EquiFriends opened in April 1989 as a lower-cost opportunity for horse therapy in Snohomish County, McBride said. The program, which drew many autistic and wheelchair-using clients, has almost always had a waiting list, he added.

EquiFriends charged $325 for a 10-week session, about a third of what it cost the organization to provide the service.

The program was modeled on Little Bit, a similar horse-therapy organization in Woodinville.

Instructors at the EquiFriends ranch used horses to improve riders’ mobility and agility, strengthen muscles and build self-confidence. Riders participated in vaulting exercises and dressage, which involves using body movements to guide a horse through various maneuvers.

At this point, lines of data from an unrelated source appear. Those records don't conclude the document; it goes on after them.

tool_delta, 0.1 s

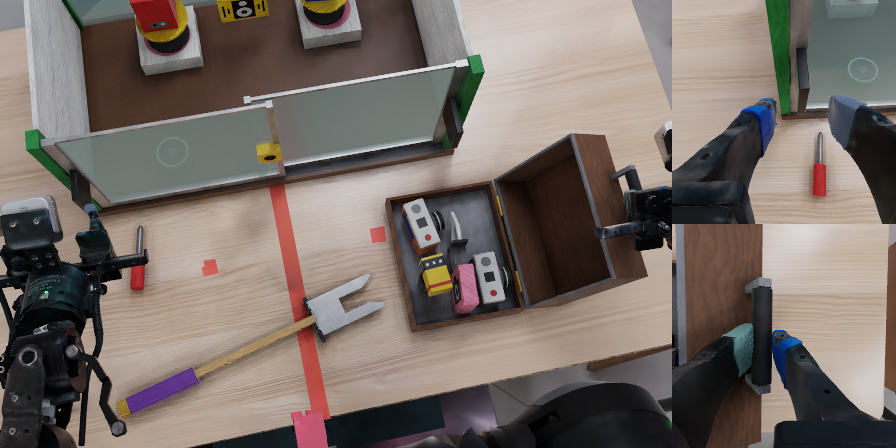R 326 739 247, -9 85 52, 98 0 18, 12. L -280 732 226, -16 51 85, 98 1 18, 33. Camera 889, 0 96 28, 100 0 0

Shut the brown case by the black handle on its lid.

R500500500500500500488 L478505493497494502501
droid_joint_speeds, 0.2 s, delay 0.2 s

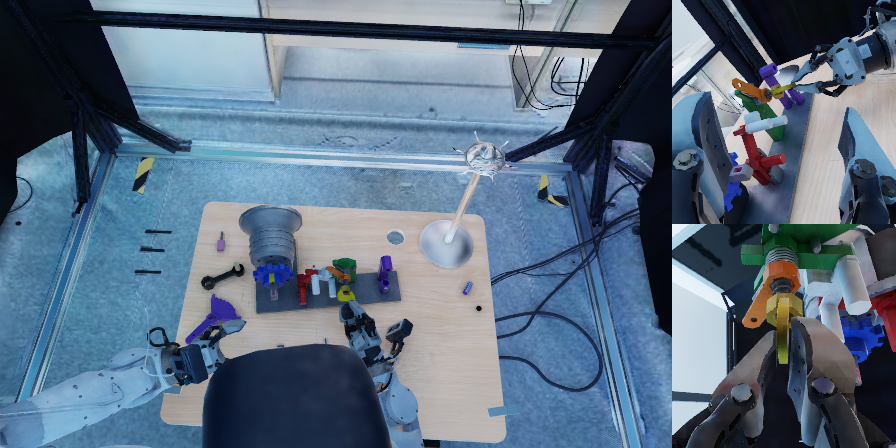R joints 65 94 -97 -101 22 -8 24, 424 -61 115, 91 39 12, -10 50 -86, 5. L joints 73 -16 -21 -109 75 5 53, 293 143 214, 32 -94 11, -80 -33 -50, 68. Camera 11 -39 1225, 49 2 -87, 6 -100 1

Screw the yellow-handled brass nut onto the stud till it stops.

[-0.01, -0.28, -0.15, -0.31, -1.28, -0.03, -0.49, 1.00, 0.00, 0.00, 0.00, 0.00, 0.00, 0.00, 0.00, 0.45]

“You can’t imagine what it is like to watch. Kids who can’t sit up for 10 minutes are even getting their hands off the saddle and are playing,” said Carrie Cormier, who was executive director at EquiFriends. “Wait lists are long [at therapeutic-equestrian programs] and insurance doesn’t pay. For many of our students this is the highlight of their week.”

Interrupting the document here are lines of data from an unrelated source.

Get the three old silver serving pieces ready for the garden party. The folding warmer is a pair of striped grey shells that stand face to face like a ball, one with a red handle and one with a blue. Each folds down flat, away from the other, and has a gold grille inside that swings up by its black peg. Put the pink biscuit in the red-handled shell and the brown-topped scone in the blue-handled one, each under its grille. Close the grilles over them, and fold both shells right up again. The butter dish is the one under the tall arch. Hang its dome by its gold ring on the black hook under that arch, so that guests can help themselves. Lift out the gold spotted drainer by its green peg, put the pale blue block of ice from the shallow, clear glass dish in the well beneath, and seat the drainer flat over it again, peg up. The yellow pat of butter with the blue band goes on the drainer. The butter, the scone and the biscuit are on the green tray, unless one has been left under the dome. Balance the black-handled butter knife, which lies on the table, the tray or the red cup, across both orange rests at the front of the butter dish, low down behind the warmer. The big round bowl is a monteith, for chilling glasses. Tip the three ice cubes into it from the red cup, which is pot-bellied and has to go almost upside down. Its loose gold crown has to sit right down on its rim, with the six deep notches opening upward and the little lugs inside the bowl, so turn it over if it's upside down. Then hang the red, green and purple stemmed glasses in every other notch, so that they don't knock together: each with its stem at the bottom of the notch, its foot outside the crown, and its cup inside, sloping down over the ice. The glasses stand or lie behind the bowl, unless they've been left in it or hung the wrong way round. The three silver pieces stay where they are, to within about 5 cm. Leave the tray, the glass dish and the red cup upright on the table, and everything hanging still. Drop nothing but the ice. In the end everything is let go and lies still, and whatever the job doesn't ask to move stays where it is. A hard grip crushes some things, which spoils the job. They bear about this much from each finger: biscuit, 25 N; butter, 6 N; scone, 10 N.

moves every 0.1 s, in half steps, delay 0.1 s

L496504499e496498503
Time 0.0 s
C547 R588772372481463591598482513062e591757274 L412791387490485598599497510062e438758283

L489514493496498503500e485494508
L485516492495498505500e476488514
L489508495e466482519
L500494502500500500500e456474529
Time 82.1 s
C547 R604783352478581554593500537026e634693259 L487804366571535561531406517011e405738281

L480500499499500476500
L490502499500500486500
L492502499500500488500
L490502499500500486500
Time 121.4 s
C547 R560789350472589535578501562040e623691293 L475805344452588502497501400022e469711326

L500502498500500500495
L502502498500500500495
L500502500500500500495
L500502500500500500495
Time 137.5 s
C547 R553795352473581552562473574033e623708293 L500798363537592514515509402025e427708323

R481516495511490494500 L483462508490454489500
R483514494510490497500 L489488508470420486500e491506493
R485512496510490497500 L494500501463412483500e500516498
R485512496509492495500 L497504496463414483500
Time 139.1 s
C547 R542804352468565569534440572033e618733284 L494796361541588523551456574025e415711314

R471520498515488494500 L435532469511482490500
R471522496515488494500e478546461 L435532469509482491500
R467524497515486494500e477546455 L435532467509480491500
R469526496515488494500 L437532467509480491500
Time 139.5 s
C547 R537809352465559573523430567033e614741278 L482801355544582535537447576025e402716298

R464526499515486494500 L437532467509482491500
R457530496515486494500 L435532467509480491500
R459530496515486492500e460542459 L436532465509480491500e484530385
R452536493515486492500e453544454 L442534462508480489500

Sharon Bartlett, who lives in Albuquerque, N.M., sent her 15-year-old developmentally disabled daughter, Rachel, to live with her grandmother in Mukilteo in August so she could get lessons at EquiFriends.

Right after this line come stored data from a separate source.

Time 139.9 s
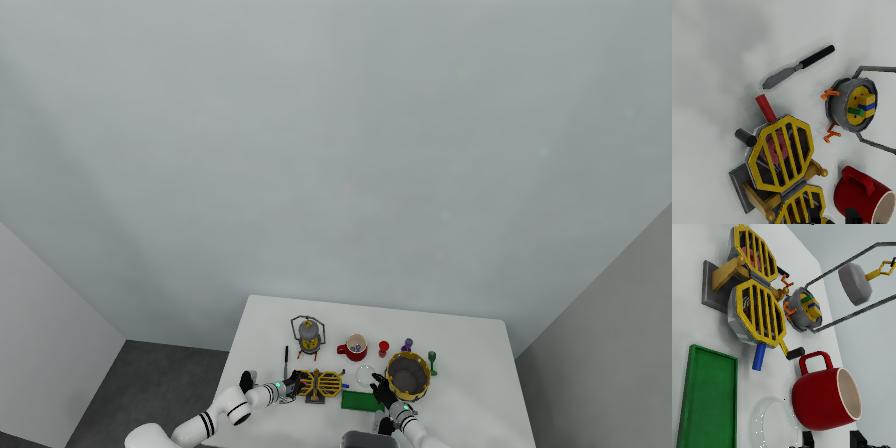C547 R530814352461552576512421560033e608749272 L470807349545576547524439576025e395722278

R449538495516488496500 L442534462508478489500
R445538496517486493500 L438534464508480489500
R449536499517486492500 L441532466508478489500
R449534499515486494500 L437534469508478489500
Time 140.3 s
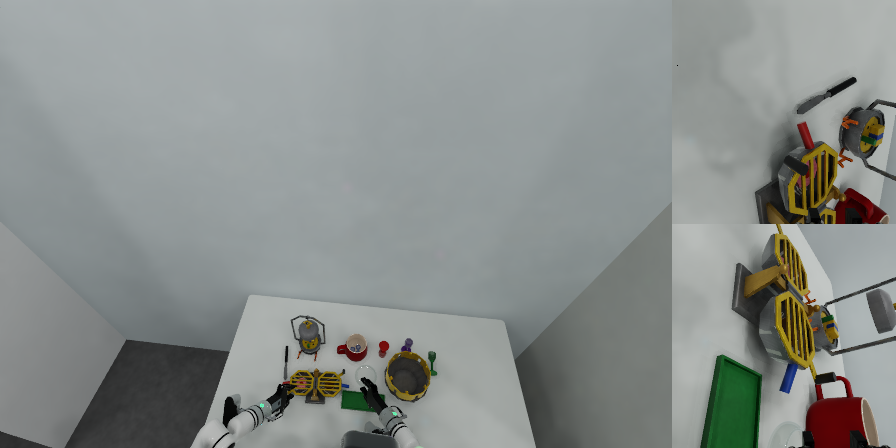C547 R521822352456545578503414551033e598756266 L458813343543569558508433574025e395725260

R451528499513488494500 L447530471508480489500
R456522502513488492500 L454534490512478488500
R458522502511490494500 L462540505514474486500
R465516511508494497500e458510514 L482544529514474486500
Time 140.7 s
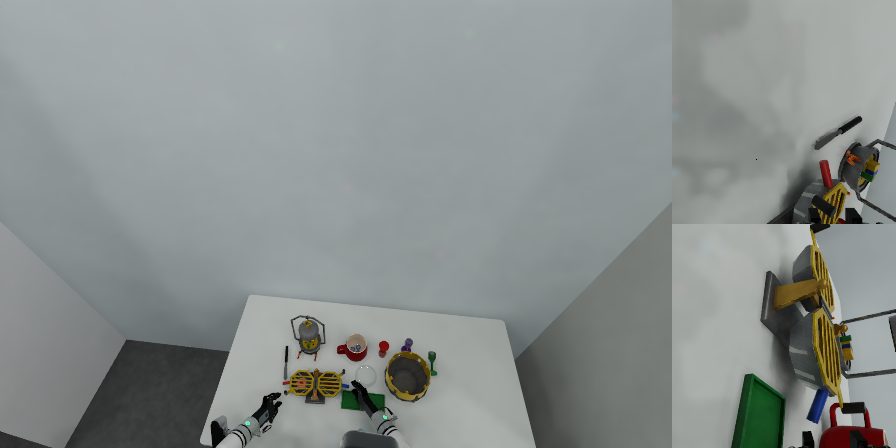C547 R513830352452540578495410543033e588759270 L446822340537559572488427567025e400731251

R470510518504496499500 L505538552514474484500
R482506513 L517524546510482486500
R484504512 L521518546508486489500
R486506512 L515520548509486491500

“She has academic levels of third and fourth grade. But with these animals there is no judging; the horses make them realize if they can do that [ride] they can go out into the world,” Bartlett said. “My husband said she’s growing up. She’s more articulate and more confident.”

McBride, a Redmond lawyer, said he has dipped into his personal savings account to pay employees’ final paychecks and other expenses, but one employee said not all have been paid.

McBride said they picked Wednesday to close the ranch because it was the last day in the employees’ pay period.

EquiFriends is looking to sell its 3-acre property, 10 therapy horses and other items to dig itself out of the hole, Day said. The horses are now being cared for by a former employee and will be turned over to Little Bit for care through early next year, McBride said.

McBride said the board hopes to have a spaghetti feed to raise enough money to repay families who will miss out on lessons they have already paid for.

The fall auction and dinner, which in the past has attracted about 200 people, typically generates nearly $100,000 in donations to help cover the ranch’s $375,000 annual budget, McBride said.

While Day and employees are confident that this is the end of EquiFriends, McBride said is he hopeful they can somehow reopen.